Unlock Your Data With The Power of Real-Time AI
To succeed with real-time AI, data ecosystems need to excel at handling fast-moving streams of events, operational data, and machine learning models to leverage insights and automate decision-making.
Increased operational efficiencies at airports.
Instant reactions to fraudulent activities at banks.
Improved recommendations for online transactions.
Better patient care at hospitals.
Investments in artificial intelligence are helping businesses to reduce costs, better serve customers, and gain competitive advantage in rapidly evolving markets. Titanium Intelligent Solutions, a global SaaS IoT organization, even saved one customer over 15% in energy costs across 50 distribution centers, thanks in large part to AI.To succeed with real-time AI, data ecosystems need to excel at handling fast-moving streams of events, operational data, and machine learning models to leverage insights and automate decision-making. Here, I’ll focus on why these three elements and capabilities are fundamental building blocks of a data ecosystem that can support real-time AI.
Real-time data and decisioning
First, a few quick definitions. Real-time data involves a continuous flow of data in motion. It’s streaming data that’s collected, processed, and analyzed on a continuous basis. Streaming data technologies unlock the ability to capture insights and take instant action on data that’s flowing into your organization; they’re a building block for developing applications that can respond in real-time to user actions, security threats, or other events. AI is the perception, synthesis, and inference of information by machines, to accomplish tasks that historically have required human intelligence. Finally, machine learning is essentially the use and development of computer systems that learn and adapt without following explicit instructions; it uses models (algorithms) to identify patterns, learn from the data, and then make data-based decisions.
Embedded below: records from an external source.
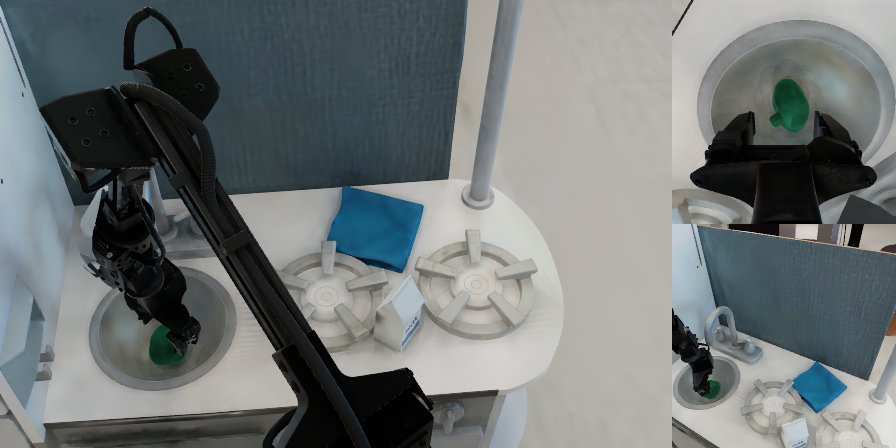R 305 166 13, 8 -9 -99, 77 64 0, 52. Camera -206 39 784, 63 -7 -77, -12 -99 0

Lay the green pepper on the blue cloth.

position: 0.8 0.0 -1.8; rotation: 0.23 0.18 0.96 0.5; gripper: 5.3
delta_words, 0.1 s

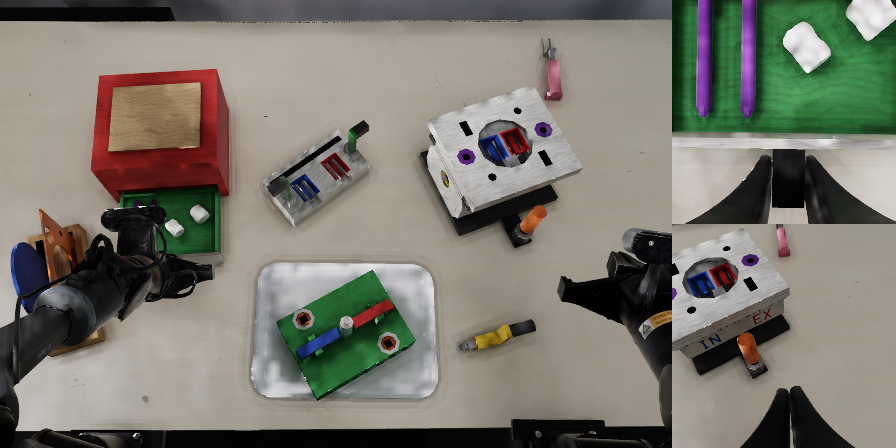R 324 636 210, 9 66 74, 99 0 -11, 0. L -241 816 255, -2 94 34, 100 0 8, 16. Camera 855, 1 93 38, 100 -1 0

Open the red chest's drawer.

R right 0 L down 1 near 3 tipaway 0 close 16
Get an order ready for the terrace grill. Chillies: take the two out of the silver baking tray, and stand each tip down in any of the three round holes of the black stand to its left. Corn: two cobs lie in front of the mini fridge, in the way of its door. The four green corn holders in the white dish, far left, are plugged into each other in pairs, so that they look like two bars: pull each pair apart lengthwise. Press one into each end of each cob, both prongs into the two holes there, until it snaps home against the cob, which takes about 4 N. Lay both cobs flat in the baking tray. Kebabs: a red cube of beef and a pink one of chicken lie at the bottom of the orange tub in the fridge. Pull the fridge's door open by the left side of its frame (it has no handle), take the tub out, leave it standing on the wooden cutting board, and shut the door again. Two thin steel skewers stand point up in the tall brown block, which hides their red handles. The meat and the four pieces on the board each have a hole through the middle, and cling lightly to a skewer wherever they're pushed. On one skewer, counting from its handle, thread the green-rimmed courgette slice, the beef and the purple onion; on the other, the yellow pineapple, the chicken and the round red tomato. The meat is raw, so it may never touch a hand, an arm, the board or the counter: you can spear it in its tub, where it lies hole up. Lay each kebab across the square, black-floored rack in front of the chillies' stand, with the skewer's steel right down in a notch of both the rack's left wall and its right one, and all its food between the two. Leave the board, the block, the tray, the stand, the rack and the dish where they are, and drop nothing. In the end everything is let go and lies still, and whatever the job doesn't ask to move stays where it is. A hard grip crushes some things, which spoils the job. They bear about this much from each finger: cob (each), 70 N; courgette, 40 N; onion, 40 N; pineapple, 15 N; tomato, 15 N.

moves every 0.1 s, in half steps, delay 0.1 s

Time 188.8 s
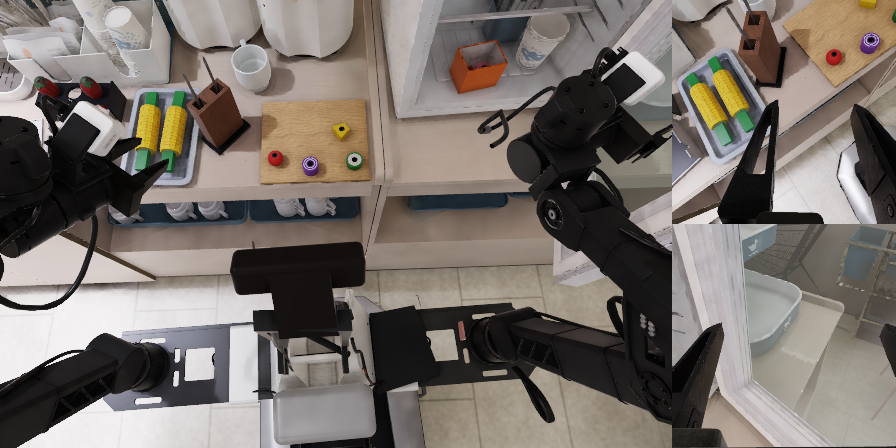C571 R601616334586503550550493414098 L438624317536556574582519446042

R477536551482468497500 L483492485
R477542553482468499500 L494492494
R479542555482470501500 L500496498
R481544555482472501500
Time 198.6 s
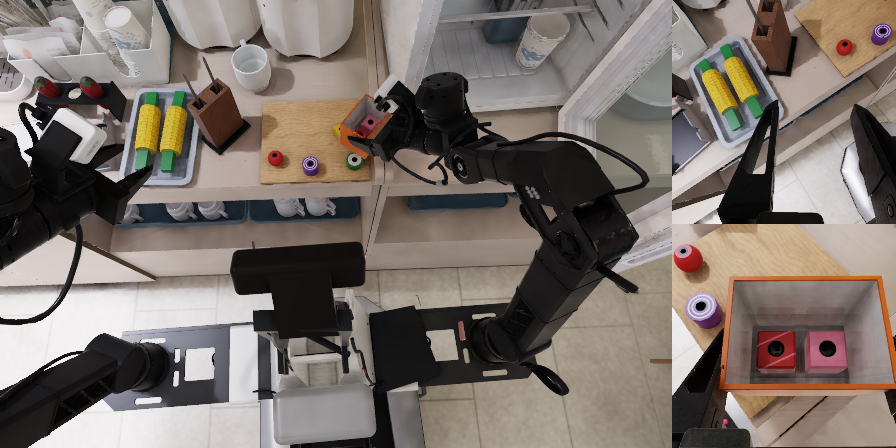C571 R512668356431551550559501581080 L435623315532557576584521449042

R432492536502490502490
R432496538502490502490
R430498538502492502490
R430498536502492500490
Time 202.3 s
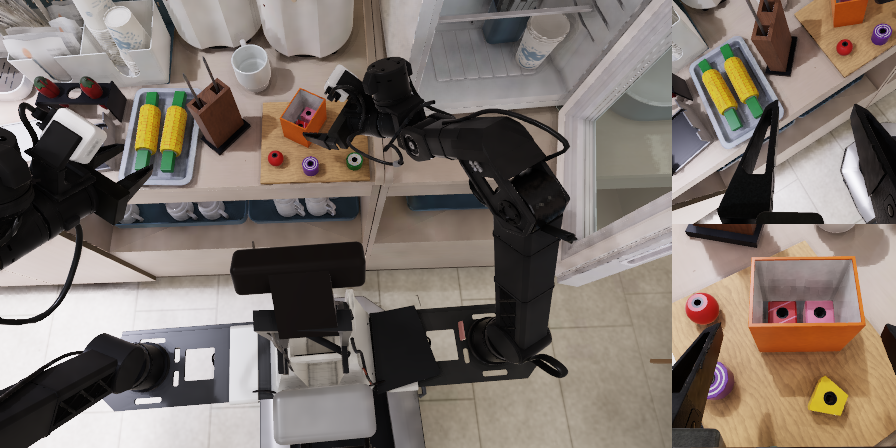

Real-time decisioning can occur in minutes, seconds, milliseconds, or microseconds, depending on the use case. With real-time AI, organizations aim to provide valuable insights during the moment of urgency; it’s about making instantaneous, business-driven decisions. What kinds of decisions are necessary to be made in real-time? Here are some examples:
Fraud It’s critical to identify bad actors using high-quality AI models and data
Product recommendations It’s important to stay competitive in today’s ever-expanding online ecosystem with excellent product recommendations and aggressive, responsive pricing against competitors. Ever wonder why an internet search for a product reveals similar prices across competitors, or why surge pricing occurs?
Supply chain With companies trying to stay lean with just-in-time practices, it’s important to understand real-time market conditions, delays in transportation, and raw supply delays, and adjust for them as the conditions are unfolding.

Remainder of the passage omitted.